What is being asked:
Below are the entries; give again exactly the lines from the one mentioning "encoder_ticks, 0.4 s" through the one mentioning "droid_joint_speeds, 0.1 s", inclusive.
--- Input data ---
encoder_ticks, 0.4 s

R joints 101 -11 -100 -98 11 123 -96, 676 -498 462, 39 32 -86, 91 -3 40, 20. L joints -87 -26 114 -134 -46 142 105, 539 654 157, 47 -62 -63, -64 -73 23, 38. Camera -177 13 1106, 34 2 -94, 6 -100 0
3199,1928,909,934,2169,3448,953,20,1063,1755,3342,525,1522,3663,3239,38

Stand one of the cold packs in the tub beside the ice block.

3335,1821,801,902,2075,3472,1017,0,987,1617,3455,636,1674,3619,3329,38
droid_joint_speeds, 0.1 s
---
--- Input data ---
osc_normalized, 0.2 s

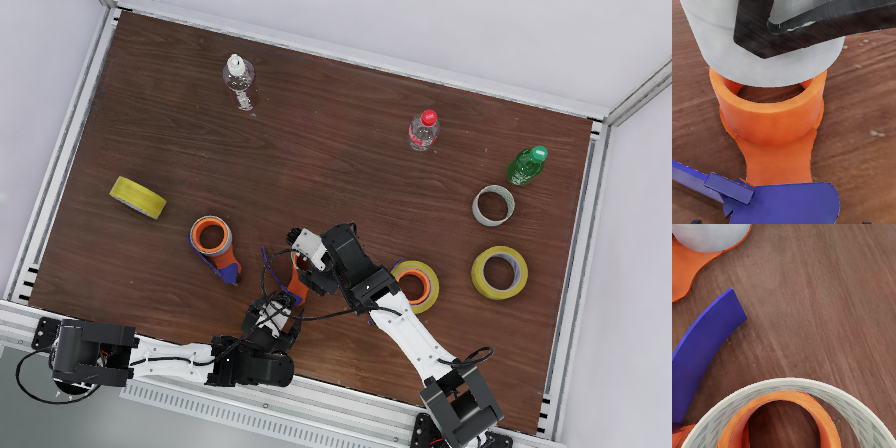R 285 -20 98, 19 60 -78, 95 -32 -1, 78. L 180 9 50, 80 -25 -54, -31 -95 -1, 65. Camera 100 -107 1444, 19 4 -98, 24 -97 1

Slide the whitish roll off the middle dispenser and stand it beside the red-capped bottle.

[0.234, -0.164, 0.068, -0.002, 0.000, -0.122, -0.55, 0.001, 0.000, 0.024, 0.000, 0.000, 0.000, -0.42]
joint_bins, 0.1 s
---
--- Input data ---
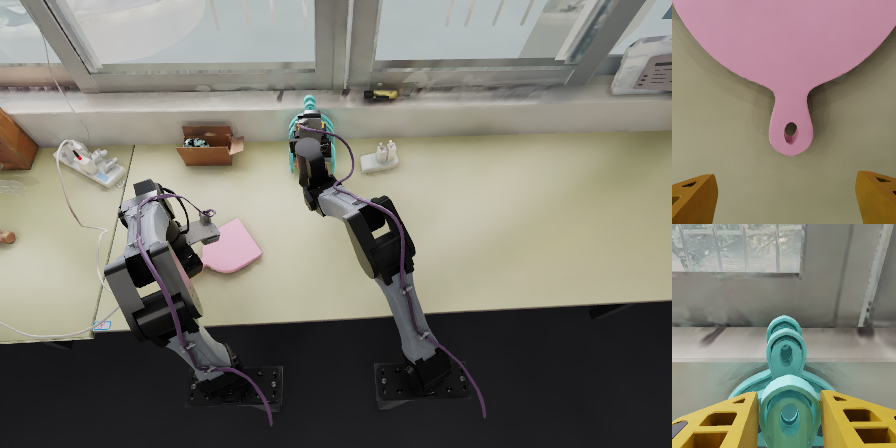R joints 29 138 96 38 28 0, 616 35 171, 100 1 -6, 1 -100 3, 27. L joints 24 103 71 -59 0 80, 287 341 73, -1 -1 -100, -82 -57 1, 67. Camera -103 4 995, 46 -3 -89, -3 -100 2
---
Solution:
encoder_ticks, 0.4 s

R joints 101 -11 -100 -98 11 123 -96, 676 -498 462, 39 32 -86, 91 -3 40, 20. L joints -87 -26 114 -134 -46 142 105, 539 654 157, 47 -62 -63, -64 -73 23, 38. Camera -177 13 1106, 34 2 -94, 6 -100 0
3199,1928,909,934,2169,3448,953,20,1063,1755,3342,525,1522,3663,3239,38

Stand one of the cold packs in the tub beside the ice block.

3335,1821,801,902,2075,3472,1017,0,987,1617,3455,636,1674,3619,3329,38
droid_joint_speeds, 0.1 s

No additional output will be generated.